Summarizing, given a matrix $S\in SL(2,\mathbb{R})$ we ask if there exist one invertible matrix $A\in GL(2,\mathbb{R})$ and a rotation matrix $R\in SO(2,\mathbb{R})$ such that $A^{-1}SA=R$.

Since $R$ is diagonalizable over ℂ (i.e. $R=C\Lambda C^{-1}$), we have that:

$$S=(AC)\Lambda (C^{-1}A^{-1}) = Q\Lambda Q^{-1} \qquad\qquad\qquad \mathrm{(1)}$$
From the above equation we can deduce that $S$ must be diagonalizable and must have eigenvalues having modulo 1. These are necessary conditions. They would be also sufficient conditions if we add the requirement that the eigenvectors of $S$ must have the same real part.

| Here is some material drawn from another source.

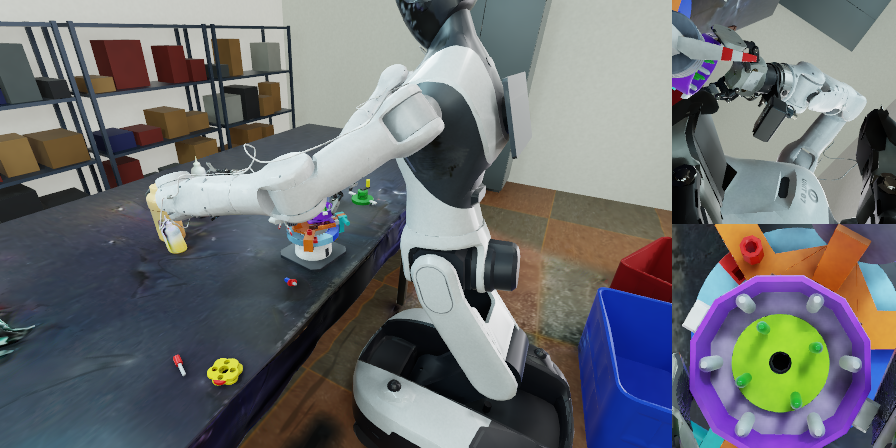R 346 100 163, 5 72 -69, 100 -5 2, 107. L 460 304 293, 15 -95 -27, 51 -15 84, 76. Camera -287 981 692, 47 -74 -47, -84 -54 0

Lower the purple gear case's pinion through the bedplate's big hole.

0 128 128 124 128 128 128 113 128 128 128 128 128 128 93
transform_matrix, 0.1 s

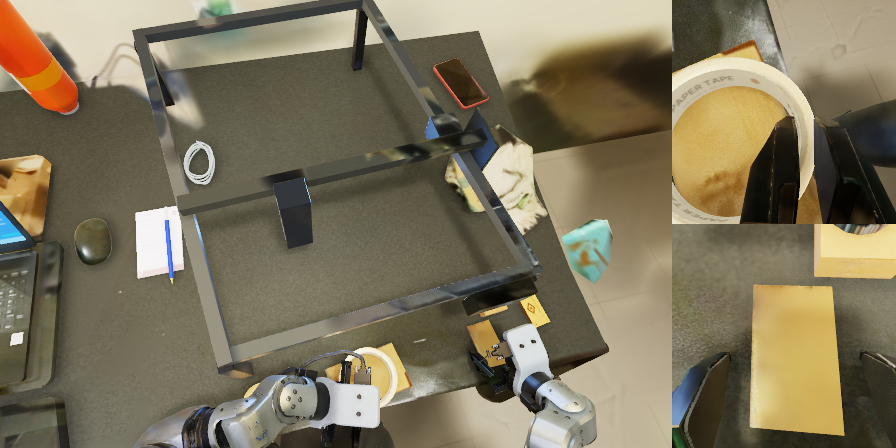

Since $Q=AC$ we can find a matrix $A=QC^{-1}$, where the columns of $C$ contain the eigenvectors of $R$, for instance $C=\begin{pmatrix} 1 & 1\\ i & -i \end{pmatrix}$.
It can be verified that when the eigenvectors of $S$ have the same real part, then the matrix $A$ is real.

However, the matrix $A$ is not unique. For example, we can easily see that by multiplying $A$ with an invertible matrix $M$ that commutes with $S$ (i.e. $MS=SM$) Equation (1) would still hold.